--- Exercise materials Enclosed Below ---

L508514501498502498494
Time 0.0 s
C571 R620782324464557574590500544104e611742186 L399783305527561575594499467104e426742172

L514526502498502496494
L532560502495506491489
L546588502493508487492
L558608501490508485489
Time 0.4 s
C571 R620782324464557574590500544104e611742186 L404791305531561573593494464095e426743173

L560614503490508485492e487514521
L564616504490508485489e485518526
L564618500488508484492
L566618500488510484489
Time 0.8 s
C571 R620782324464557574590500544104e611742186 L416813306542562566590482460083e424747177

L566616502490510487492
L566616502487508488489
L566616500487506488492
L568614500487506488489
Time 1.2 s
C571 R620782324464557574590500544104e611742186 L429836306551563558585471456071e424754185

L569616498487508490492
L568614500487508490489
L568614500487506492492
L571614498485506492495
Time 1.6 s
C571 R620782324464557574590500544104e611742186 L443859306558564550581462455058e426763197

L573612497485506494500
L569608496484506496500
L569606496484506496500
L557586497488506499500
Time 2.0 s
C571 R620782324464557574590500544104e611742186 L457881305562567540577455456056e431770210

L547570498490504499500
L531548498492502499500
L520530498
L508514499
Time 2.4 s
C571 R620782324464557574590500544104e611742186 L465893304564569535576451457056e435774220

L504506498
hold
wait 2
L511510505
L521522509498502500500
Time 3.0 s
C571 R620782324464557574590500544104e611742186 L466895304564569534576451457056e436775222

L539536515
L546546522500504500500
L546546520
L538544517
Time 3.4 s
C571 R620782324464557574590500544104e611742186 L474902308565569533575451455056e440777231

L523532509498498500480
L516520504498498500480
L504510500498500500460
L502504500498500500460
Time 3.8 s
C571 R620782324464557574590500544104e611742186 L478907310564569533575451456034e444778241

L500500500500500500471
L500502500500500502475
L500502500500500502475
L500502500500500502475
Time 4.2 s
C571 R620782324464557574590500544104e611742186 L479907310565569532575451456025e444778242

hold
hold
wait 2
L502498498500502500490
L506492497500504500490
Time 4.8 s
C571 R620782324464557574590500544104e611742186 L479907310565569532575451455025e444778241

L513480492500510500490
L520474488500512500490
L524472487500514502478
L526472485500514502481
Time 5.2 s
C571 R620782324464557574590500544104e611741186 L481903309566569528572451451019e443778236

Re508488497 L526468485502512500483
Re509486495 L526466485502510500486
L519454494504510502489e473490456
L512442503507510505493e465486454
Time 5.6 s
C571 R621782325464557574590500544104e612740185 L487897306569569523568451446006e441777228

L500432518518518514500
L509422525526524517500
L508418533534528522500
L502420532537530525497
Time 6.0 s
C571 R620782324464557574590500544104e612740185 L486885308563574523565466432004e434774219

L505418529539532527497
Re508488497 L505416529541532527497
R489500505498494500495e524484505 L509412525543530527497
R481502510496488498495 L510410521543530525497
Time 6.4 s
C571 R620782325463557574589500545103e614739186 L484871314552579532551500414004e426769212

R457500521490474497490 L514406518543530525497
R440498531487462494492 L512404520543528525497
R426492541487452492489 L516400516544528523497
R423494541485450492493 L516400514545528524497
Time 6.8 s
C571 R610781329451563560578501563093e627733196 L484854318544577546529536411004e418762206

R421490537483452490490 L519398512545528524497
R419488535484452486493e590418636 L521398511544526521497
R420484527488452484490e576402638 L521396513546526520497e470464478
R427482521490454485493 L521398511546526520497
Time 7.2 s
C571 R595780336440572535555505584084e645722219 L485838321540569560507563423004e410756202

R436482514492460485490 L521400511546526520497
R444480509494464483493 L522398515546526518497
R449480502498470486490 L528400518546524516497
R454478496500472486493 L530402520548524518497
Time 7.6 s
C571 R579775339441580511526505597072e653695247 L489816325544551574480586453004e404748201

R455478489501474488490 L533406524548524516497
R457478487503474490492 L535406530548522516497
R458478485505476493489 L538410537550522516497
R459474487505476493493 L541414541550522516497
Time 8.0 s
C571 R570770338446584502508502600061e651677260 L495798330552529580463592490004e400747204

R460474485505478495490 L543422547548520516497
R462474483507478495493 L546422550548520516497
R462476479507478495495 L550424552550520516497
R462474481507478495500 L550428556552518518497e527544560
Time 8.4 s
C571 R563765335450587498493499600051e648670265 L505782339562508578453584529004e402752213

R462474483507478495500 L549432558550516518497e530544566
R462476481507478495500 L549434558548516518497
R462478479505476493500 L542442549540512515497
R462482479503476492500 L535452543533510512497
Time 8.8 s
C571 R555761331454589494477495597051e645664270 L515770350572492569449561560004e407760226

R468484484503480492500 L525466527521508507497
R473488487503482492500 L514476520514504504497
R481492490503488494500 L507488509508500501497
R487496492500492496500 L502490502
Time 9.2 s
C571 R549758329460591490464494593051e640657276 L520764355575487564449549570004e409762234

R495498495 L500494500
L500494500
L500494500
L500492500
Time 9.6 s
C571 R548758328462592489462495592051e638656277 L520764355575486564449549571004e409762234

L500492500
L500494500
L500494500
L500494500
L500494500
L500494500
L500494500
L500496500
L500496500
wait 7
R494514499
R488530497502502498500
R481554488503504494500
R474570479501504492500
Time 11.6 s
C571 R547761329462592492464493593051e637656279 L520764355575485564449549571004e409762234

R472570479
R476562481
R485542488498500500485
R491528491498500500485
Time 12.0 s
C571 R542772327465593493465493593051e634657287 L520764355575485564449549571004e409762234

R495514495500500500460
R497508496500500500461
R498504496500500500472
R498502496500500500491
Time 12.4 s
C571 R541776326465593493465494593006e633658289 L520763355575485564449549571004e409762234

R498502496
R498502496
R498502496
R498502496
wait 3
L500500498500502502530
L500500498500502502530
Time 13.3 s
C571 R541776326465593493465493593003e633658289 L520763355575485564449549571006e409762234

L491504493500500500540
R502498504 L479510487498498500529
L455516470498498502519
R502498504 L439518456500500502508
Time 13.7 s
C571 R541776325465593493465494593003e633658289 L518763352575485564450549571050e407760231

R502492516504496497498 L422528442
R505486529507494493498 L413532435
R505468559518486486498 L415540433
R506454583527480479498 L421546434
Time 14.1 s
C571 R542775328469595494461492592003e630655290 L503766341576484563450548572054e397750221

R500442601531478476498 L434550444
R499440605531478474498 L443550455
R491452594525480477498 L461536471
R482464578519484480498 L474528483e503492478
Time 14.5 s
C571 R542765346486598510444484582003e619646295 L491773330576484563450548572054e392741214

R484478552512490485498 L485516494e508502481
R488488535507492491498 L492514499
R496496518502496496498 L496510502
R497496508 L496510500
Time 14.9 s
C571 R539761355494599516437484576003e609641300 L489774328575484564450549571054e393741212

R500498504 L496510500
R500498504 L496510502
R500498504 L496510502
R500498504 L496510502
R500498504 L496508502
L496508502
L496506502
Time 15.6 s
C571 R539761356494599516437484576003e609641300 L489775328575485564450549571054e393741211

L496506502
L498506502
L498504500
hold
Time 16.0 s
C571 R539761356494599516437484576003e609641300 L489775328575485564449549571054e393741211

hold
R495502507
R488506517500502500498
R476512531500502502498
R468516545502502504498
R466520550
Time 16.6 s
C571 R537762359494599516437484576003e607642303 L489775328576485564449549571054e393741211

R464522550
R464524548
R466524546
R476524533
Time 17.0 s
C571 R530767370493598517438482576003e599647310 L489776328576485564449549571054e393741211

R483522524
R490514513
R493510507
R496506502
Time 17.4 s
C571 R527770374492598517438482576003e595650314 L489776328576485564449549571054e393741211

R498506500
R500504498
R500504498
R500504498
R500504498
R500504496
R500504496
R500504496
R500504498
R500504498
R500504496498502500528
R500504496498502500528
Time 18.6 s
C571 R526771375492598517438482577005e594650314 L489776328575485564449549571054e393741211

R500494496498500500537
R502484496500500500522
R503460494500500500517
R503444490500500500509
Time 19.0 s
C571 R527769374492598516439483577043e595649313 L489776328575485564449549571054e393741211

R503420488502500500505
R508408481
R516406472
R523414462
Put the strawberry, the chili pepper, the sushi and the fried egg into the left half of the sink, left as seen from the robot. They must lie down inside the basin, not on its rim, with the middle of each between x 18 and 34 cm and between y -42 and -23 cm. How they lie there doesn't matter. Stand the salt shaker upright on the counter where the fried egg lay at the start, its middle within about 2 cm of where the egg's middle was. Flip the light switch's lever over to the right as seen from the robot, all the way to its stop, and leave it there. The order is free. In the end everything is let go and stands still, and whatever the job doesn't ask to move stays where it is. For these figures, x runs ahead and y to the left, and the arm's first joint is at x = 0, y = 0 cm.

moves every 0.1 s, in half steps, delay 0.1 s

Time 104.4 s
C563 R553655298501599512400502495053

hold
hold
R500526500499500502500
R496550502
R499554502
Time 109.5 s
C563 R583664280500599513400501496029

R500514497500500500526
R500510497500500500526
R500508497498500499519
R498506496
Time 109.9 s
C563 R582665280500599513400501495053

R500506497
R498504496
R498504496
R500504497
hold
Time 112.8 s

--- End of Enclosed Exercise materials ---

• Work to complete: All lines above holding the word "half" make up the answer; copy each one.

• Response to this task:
Put the strawberry, the chili pepper, the sushi and the fried egg into the left half of the sink, left as seen from the robot. They must lie down inside the basin, not on its rim, with the middle of each between x 18 and 34 cm and between y -42 and -23 cm. How they lie there doesn't matter. Stand the salt shaker upright on the counter where the fried egg lay at the start, its middle within about 2 cm of where the egg's middle was. Flip the light switch's lever over to the right as seen from the robot, all the way to its stop, and leave it there. The order is free. In the end everything is let go and stands still, and whatever the job doesn't ask to move stays where it is. For these figures, x runs ahead and y to the left, and the arm's first joint is at x = 0, y = 0 cm.
moves every 0.1 s, in half steps, delay 0.1 s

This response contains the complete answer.